Although soil total phosphorus concentrations typically range from 500 to 800 mg/kg of dry soil (Mengel et al., 2001), only a small fraction (0.1%) is readily available for plant uptake due to the low solubility of Pi, slow diffusion, and high soil reactivity (Menezes-Blackburn et al., 2018). Many soils in SSA have low available phosphorus levels (1 μmol l−1), significantly below the plant requirement of approximately 30 μmol l−1 for maximum productivity (Sashidhar and Podile, 2010). Soil available phosphorus may be improved using phosphate rock-enhanced compost (Qureshi et al., 2024; Ditta et al., 2018). Sarr et al. (2020) supplemented the phosphate rock-enriched compost with soil collected near plant roots, as a source of beneficial microbes, and further increased the compost nutrients and microbiome, including P-solubilizing microbes. These include bacteria, fungi, and actinomycetes that release organic acids and enzymes into the rhizosphere (Zuluaga et al., 2021; Alori et al., 2017; Liu et al., 2018), which promote phosphorus solubilization and mineralization. Glucose dehydrogenase (GCD) is pivotal in inorganic phosphorus solubilization, facilitated by its encoding gene (gcd) and cofactors (pqqFABCDEG), as reported by (An and Moe, 2016). Moreover, microbes harbor genes responsible for phosphorus transportation and absorption (Liang et al., 2020), enabling phosphorus transfer from the soil solution into microbial cells. Harnessing the capabilities of these soil microorganisms to enhance soil nutrient accessibility is a fundamental component of integrated soil fertility management approaches. Such strategies endorse the coordinated utilization of chemical fertilizers and organic amendments to rejuvenate soil health and fertility (Vanlauwe et al., 2023).

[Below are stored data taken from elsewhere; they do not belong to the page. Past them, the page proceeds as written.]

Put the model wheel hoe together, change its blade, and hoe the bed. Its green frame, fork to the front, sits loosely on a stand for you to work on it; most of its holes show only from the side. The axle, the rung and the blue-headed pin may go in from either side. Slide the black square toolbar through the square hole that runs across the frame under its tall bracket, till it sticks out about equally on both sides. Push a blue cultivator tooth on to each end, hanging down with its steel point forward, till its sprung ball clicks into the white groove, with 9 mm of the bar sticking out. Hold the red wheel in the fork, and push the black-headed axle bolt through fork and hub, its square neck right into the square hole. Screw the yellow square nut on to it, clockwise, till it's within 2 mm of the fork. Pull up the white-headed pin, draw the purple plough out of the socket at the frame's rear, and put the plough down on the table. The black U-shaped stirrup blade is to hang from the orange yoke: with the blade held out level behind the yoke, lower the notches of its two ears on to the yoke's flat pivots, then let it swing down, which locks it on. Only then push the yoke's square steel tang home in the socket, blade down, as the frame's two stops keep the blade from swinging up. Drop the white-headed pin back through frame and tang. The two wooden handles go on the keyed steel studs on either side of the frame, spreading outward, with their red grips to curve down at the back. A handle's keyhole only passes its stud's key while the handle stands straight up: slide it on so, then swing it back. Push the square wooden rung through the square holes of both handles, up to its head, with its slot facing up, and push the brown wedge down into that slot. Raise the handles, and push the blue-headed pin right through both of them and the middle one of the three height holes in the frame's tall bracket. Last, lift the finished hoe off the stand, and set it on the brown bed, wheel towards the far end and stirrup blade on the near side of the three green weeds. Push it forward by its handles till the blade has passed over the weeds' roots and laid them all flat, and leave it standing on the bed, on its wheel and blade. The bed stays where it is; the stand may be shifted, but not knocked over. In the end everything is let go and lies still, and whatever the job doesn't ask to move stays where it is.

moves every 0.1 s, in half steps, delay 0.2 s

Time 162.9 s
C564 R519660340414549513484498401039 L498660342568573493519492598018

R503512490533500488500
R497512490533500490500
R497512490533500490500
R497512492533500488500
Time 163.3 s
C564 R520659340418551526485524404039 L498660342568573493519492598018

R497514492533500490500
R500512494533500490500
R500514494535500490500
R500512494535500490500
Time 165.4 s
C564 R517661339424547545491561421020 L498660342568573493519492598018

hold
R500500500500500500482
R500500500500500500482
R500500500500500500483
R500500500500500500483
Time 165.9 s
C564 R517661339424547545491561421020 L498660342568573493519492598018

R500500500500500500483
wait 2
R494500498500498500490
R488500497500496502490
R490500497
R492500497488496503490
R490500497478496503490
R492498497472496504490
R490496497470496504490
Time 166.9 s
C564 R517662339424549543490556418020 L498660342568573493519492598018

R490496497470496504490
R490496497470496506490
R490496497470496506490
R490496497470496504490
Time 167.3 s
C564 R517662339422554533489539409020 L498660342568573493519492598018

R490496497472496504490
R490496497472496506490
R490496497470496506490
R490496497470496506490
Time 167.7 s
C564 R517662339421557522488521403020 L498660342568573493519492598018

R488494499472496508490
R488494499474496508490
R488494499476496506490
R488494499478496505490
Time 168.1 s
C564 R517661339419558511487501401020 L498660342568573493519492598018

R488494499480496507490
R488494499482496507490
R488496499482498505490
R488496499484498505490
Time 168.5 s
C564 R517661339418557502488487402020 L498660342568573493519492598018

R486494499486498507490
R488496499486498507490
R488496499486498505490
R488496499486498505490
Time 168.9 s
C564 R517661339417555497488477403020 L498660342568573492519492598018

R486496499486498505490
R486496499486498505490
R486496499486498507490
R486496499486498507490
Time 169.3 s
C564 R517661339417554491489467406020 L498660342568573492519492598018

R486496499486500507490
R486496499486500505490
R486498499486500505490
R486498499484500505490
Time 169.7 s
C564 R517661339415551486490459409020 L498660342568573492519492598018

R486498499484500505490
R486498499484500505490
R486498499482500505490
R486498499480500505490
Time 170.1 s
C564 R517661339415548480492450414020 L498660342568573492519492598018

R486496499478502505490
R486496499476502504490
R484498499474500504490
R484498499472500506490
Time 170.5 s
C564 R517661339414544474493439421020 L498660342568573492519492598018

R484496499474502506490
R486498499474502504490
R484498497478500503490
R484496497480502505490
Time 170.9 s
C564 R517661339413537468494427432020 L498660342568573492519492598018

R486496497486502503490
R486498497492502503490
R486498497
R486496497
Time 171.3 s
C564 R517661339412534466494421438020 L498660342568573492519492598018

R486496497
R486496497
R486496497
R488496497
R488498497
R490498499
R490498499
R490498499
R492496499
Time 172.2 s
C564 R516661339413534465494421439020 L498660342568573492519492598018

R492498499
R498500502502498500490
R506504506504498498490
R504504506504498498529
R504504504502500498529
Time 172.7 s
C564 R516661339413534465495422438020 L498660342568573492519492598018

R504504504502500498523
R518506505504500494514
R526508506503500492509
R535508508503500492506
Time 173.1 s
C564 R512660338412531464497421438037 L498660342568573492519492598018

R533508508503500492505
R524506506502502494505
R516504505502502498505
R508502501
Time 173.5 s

From this perspective, Sagnon et al. (2022) demonstrated the effectiveness of the phosphate rock-soil-compost mixture, comparable to that of chemical fertilizer NPK, for sorghum yield and soil microbiome. However, although the studies of Sarr et al. (2020) and Sagnon et al. (2022) demonstrated positive implications for soil fertility improvement and crop yields, only phosphate rock and rhizosphere soil were used as supplemental composting materials. We think providing farmers with various composting options is crucial, depending on resource availability. Phosphate-solubilizing microbes are in high numbers in rhizosphere soils (Elhaissoufi et al., 2022) and in plant roots as endophytes. We hypothesized that the mixture of soil and roots could also be an option for providing P-solubilizing microbes during composting. These P-solubilizing microbes are also present in organic wastes, such as livestock manure. Therefore, manures such as chicken manure could be another alternative microbial source during phospho-composting. Finally, calcined phosphate rock, with a higher water-soluble P than row phosphate rock, may be considered as P source during composting.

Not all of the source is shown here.